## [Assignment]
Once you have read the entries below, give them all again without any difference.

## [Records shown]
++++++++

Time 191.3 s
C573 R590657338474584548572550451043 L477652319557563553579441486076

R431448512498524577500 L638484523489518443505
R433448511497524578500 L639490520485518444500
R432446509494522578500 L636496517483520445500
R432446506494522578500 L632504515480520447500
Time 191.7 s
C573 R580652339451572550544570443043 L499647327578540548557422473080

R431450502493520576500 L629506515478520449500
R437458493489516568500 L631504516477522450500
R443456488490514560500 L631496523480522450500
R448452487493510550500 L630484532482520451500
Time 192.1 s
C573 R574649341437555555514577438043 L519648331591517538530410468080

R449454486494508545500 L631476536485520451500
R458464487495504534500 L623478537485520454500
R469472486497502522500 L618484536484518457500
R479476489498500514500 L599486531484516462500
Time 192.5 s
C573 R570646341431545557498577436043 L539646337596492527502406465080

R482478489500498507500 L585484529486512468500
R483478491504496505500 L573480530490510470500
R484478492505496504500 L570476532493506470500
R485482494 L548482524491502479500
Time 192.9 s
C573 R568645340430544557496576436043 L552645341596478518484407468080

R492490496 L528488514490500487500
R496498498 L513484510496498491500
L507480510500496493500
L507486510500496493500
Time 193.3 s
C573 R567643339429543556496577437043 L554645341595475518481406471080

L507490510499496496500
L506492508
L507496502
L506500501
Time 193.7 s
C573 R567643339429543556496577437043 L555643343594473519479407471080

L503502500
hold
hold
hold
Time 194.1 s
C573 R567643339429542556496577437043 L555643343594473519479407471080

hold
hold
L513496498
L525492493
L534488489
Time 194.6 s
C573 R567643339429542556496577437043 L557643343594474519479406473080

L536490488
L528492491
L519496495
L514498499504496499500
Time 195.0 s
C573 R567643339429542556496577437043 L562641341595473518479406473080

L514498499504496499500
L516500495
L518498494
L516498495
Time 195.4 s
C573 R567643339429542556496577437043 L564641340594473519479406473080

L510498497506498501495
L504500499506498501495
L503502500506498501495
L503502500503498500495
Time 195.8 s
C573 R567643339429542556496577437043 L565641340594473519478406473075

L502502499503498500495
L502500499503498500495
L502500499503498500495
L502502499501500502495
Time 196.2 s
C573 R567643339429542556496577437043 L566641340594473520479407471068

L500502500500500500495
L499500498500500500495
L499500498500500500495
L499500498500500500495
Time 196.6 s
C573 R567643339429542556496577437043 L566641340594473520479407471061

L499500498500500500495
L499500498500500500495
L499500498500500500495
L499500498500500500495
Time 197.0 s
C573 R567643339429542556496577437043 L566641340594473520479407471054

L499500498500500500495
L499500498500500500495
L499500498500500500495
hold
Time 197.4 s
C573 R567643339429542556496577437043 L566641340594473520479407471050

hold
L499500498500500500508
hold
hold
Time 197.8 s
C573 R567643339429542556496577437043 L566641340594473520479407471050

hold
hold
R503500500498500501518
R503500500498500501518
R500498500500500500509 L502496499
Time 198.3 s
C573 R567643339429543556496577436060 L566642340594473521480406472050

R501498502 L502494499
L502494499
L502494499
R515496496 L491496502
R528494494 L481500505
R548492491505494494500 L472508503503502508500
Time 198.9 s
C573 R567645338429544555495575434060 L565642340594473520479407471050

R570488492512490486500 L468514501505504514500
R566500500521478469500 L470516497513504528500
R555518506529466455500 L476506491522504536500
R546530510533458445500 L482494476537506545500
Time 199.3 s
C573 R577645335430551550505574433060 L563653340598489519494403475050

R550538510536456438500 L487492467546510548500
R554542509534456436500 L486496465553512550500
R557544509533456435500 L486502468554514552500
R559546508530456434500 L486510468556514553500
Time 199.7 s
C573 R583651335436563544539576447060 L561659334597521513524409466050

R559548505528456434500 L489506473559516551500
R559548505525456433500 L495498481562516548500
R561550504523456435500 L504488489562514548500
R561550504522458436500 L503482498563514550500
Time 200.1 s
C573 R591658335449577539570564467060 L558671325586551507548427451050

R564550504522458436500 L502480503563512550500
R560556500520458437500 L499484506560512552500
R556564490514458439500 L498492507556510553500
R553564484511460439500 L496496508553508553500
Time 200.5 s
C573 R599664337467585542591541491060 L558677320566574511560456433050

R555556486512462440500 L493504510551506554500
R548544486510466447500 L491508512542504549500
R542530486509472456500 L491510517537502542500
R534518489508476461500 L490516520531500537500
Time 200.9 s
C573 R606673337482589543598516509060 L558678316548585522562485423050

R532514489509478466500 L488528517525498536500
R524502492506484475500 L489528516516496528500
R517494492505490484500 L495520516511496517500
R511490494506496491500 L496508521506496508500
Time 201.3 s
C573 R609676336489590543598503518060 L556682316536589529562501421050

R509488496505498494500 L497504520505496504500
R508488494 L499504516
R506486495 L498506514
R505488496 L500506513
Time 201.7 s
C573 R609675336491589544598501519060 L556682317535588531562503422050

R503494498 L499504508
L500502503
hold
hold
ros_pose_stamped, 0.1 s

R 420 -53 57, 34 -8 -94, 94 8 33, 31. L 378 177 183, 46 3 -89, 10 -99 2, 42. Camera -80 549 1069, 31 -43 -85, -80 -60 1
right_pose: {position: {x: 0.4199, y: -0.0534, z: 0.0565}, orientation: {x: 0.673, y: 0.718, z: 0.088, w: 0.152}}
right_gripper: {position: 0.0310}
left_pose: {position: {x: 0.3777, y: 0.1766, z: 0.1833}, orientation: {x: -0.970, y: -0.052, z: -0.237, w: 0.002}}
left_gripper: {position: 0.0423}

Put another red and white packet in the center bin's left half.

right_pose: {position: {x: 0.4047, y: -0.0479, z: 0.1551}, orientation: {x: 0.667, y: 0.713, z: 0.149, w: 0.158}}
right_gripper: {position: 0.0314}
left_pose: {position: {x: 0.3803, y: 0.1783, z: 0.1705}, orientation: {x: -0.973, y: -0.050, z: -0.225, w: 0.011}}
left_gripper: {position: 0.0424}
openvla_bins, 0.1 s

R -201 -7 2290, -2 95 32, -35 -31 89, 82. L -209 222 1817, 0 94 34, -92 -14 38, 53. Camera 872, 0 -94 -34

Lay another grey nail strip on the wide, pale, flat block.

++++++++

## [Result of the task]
Time 191.3 s
C573 R590657338474584548572550451043 L477652319557563553579441486076

R431448512498524577500 L638484523489518443505
R433448511497524578500 L639490520485518444500
R432446509494522578500 L636496517483520445500
R432446506494522578500 L632504515480520447500
Time 191.7 s
C573 R580652339451572550544570443043 L499647327578540548557422473080

R431450502493520576500 L629506515478520449500
R437458493489516568500 L631504516477522450500
R443456488490514560500 L631496523480522450500
R448452487493510550500 L630484532482520451500
Time 192.1 s
C573 R574649341437555555514577438043 L519648331591517538530410468080

R449454486494508545500 L631476536485520451500
R458464487495504534500 L623478537485520454500
R469472486497502522500 L618484536484518457500
R479476489498500514500 L599486531484516462500
Time 192.5 s
C573 R570646341431545557498577436043 L539646337596492527502406465080

R482478489500498507500 L585484529486512468500
R483478491504496505500 L573480530490510470500
R484478492505496504500 L570476532493506470500
R485482494 L548482524491502479500
Time 192.9 s
C573 R568645340430544557496576436043 L552645341596478518484407468080

R492490496 L528488514490500487500
R496498498 L513484510496498491500
L507480510500496493500
L507486510500496493500
Time 193.3 s
C573 R567643339429543556496577437043 L554645341595475518481406471080

L507490510499496496500
L506492508
L507496502
L506500501
Time 193.7 s
C573 R567643339429543556496577437043 L555643343594473519479407471080

L503502500
hold
hold
hold
Time 194.1 s
C573 R567643339429542556496577437043 L555643343594473519479407471080

hold
hold
L513496498
L525492493
L534488489
Time 194.6 s
C573 R567643339429542556496577437043 L557643343594474519479406473080

L536490488
L528492491
L519496495
L514498499504496499500
Time 195.0 s
C573 R567643339429542556496577437043 L562641341595473518479406473080

L514498499504496499500
L516500495
L518498494
L516498495
Time 195.4 s
C573 R567643339429542556496577437043 L564641340594473519479406473080

L510498497506498501495
L504500499506498501495
L503502500506498501495
L503502500503498500495
Time 195.8 s
C573 R567643339429542556496577437043 L565641340594473519478406473075

L502502499503498500495
L502500499503498500495
L502500499503498500495
L502502499501500502495
Time 196.2 s
C573 R567643339429542556496577437043 L566641340594473520479407471068

L500502500500500500495
L499500498500500500495
L499500498500500500495
L499500498500500500495
Time 196.6 s
C573 R567643339429542556496577437043 L566641340594473520479407471061

L499500498500500500495
L499500498500500500495
L499500498500500500495
L499500498500500500495
Time 197.0 s
C573 R567643339429542556496577437043 L566641340594473520479407471054

L499500498500500500495
L499500498500500500495
L499500498500500500495
hold
Time 197.4 s
C573 R567643339429542556496577437043 L566641340594473520479407471050

hold
L499500498500500500508
hold
hold
Time 197.8 s
C573 R567643339429542556496577437043 L566641340594473520479407471050

hold
hold
R503500500498500501518
R503500500498500501518
R500498500500500500509 L502496499
Time 198.3 s
C573 R567643339429543556496577436060 L566642340594473521480406472050

R501498502 L502494499
L502494499
L502494499
R515496496 L491496502
R528494494 L481500505
R548492491505494494500 L472508503503502508500
Time 198.9 s
C573 R567645338429544555495575434060 L565642340594473520479407471050

R570488492512490486500 L468514501505504514500
R566500500521478469500 L470516497513504528500
R555518506529466455500 L476506491522504536500
R546530510533458445500 L482494476537506545500
Time 199.3 s
C573 R577645335430551550505574433060 L563653340598489519494403475050

R550538510536456438500 L487492467546510548500
R554542509534456436500 L486496465553512550500
R557544509533456435500 L486502468554514552500
R559546508530456434500 L486510468556514553500
Time 199.7 s
C573 R583651335436563544539576447060 L561659334597521513524409466050

R559548505528456434500 L489506473559516551500
R559548505525456433500 L495498481562516548500
R561550504523456435500 L504488489562514548500
R561550504522458436500 L503482498563514550500
Time 200.1 s
C573 R591658335449577539570564467060 L558671325586551507548427451050

R564550504522458436500 L502480503563512550500
R560556500520458437500 L499484506560512552500
R556564490514458439500 L498492507556510553500
R553564484511460439500 L496496508553508553500
Time 200.5 s
C573 R599664337467585542591541491060 L558677320566574511560456433050

R555556486512462440500 L493504510551506554500
R548544486510466447500 L491508512542504549500
R542530486509472456500 L491510517537502542500
R534518489508476461500 L490516520531500537500
Time 200.9 s
C573 R606673337482589543598516509060 L558678316548585522562485423050

R532514489509478466500 L488528517525498536500
R524502492506484475500 L489528516516496528500
R517494492505490484500 L495520516511496517500
R511490494506496491500 L496508521506496508500
Time 201.3 s
C573 R609676336489590543598503518060 L556682316536589529562501421050

R509488496505498494500 L497504520505496504500
R508488494 L499504516
R506486495 L498506514
R505488496 L500506513
Time 201.7 s
C573 R609675336491589544598501519060 L556682317535588531562503422050

R503494498 L499504508
L500502503
hold
hold
ros_pose_stamped, 0.1 s

R 420 -53 57, 34 -8 -94, 94 8 33, 31. L 378 177 183, 46 3 -89, 10 -99 2, 42. Camera -80 549 1069, 31 -43 -85, -80 -60 1
right_pose: {position: {x: 0.4199, y: -0.0534, z: 0.0565}, orientation: {x: 0.673, y: 0.718, z: 0.088, w: 0.152}}
right_gripper: {position: 0.0310}
left_pose: {position: {x: 0.3777, y: 0.1766, z: 0.1833}, orientation: {x: -0.970, y: -0.052, z: -0.237, w: 0.002}}
left_gripper: {position: 0.0423}

Put another red and white packet in the center bin's left half.

right_pose: {position: {x: 0.4047, y: -0.0479, z: 0.1551}, orientation: {x: 0.667, y: 0.713, z: 0.149, w: 0.158}}
right_gripper: {position: 0.0314}
left_pose: {position: {x: 0.3803, y: 0.1783, z: 0.1705}, orientation: {x: -0.973, y: -0.050, z: -0.225, w: 0.011}}
left_gripper: {position: 0.0424}
openvla_bins, 0.1 s

R -201 -7 2290, -2 95 32, -35 -31 89, 82. L -209 222 1817, 0 94 34, -92 -14 38, 53. Camera 872, 0 -94 -34

Lay another grey nail strip on the wide, pale, flat block.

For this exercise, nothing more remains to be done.